Han plädiert für die Kraft des Innehaltens, der Leere und einer tiefgründigen Langeweile, für die positiven Aspekte der Wut und Negativität, die uns wieder zu uns selbst finden lassen könnten, die als Antezedens für das Denken, Kreativität und Freiheit zu sehen seien. Und die letztendlich auch erst ein zwischenmenschliches Fürsein, anstelle des nur Neben- und Mitseins, ermöglichen, welches in unserem heutigen, betont individualisierten Gesellschaftskonstrukt – betrachtet man globale Entwicklungen und die damit einhergehende Besorgnis – eine Chance für oder gar Notwendigkeit in unserer letztendlich nur gemeinschaftlich bestreitbaren, ungewissen Zukunft und Wiederherstellung der Zuwendung zueinander darstellt. Mit anderen Worten: Unsere Zukunft ist unausweichlich gemeinschaftlich, aber vielfach möglich. Man kann dabei nur hoffen, dass die Existenz der Reflexion der Paradigmen Burnoutgesellschaft und Müdigkeitsgesellschaft auch ein Zeichen ihres Untergangs ist oder sein wird. Die Frage, die sich in diesem Zusammenhang aber stellen mag, ist, was denn auf das neuronale Zeitalter, in dem der interindividuelle Fokus vom krankmachenden, intraindividuellen Um-sich-selbst-Kreisen abgelöst wird, folgen wird und welche neuen phänomenologischen Skizzen dann zur Eigenreflexion erhoben werden. Wir persönlich würden, sicherlich etwas euphemistisch, eine Ausgestalt des systemischen Zeitalters favorisieren, in dem die Ergebnisse der Analysen der von Han beschriebenen bakteriellen, immunologischen und neuronalen Zeitalter integrativ neu zusammengesetzt werden und somit das neue Ganze eine Art anderes, (in der Retrospektive sicherlich dann nicht zwingend) besseres Ganzes als die Summe seiner einzelnen Teile ergeben wird und sich insofern eine neue Hoffnung abzeichnen kann.

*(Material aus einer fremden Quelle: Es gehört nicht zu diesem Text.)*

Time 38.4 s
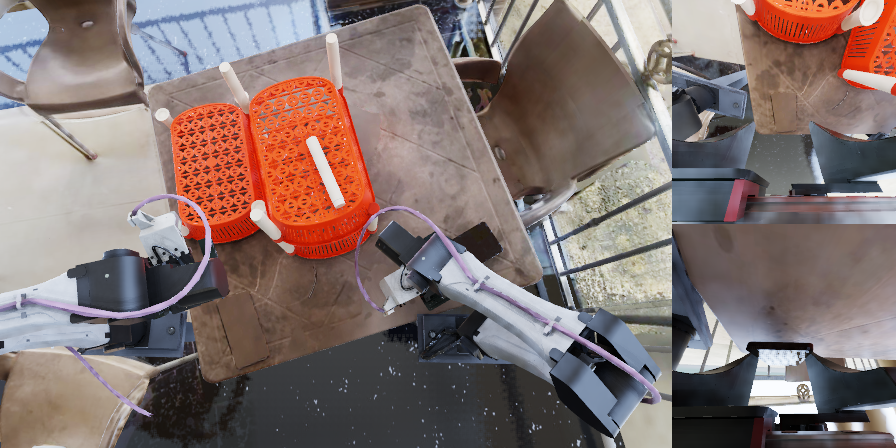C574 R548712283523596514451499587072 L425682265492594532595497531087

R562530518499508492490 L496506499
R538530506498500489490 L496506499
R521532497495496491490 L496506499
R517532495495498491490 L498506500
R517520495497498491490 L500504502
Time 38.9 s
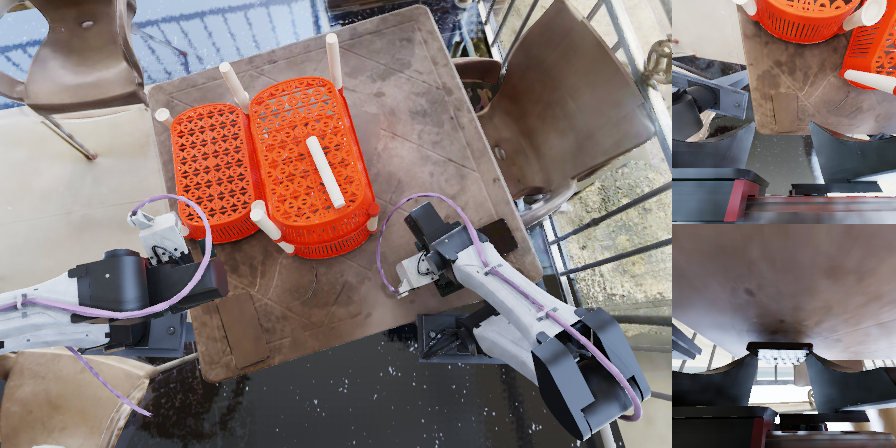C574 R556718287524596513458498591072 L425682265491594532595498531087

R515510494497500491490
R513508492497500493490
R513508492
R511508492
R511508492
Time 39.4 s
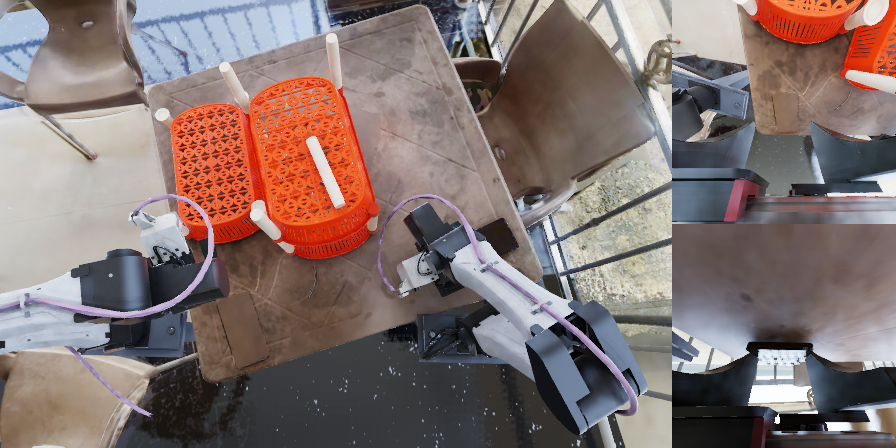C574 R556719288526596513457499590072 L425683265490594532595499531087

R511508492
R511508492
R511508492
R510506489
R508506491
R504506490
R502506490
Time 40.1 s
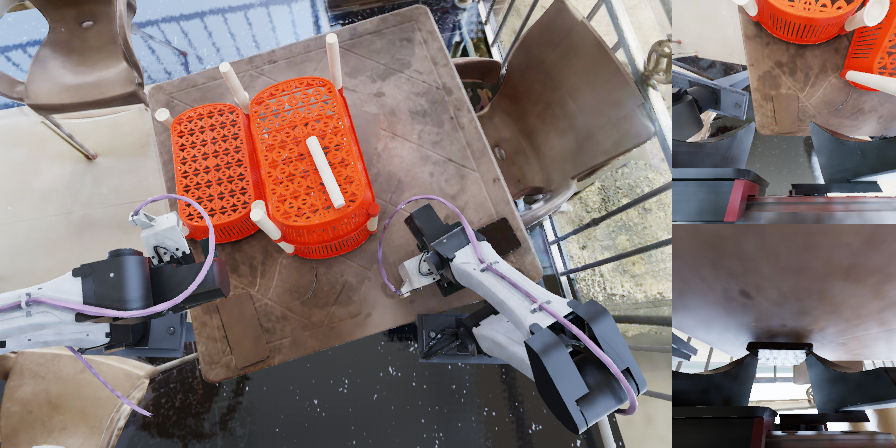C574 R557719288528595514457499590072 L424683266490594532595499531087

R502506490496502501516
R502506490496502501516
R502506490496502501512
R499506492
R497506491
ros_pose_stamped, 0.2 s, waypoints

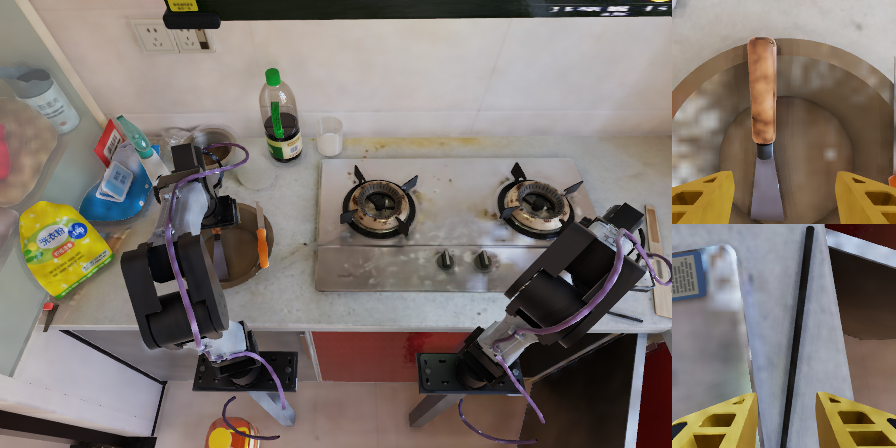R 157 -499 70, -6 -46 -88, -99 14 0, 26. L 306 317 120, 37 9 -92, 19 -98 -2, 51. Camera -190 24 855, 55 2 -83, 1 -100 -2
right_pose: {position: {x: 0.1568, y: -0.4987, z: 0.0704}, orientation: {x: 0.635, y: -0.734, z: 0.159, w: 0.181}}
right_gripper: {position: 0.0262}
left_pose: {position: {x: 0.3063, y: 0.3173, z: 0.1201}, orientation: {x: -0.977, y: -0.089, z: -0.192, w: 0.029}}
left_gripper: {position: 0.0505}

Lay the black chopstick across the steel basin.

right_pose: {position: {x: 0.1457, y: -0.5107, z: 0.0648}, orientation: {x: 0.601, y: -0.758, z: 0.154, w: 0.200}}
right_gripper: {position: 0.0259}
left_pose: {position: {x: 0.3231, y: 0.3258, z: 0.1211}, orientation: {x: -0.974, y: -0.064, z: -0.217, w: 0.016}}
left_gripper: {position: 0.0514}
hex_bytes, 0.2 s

Der Essay, der erstmals in 2010 erschien, liest sich ebenso wie die beiden nunmehr ergänzten Betrachtungen nicht an jeder Stelle geschmeidig, aber das muss er definitiv auch nicht. Wer hier versucht, durchzueilen oder querzulesen, kann das Buch gleich wieder aus der Hand legen, weil dann das Zentrale, dass sich von Wort zu Wort, von Satz zu Satz, von Seite zu Seite entwickelt, nicht verstanden werden kann, und was schließlich für das freie Denken und Geistigkeit unabdingbar und diesem zugleich immanent ist – Irritation. Jeden Moment, den man in eigenen Gedanken zu diesen Analysen verweilt, ist in diesem Sinne ein für sich gewonnener Moment, der vielleicht ein kleiner Beitrag zur Selbstheilung in diesem neuronalen Zeitalter sein kann, oder der gar zudem die hiermit assoziierten, aus einem Übermaß an Positivität, die verlangt alles immer und zwar sofort zu machen, unvermeidlich resultierenden psychischen Infarkte vielleicht auch abzuwenden weiß.

Ebenso erhältlich und absolut empfehlens- bzw. sehenswert ist die in 2015 erschienene Dokumentation Müdigkeitsgesellschaft von Isabella Gesser, ebenfalls vom gleichen Verlag herausgegeben, die in knapp einer Stunde nicht nur einen begleitenden Einblick in die scheinbar abseits des Mainstreams lebende Person des Byung-Chul Han gewährt, sondern auch das Phänomen der Müdigkeitsgesellschaft am konkreten Beispiel seiner Heimat in Seoul eindrucksvoll fotografiert.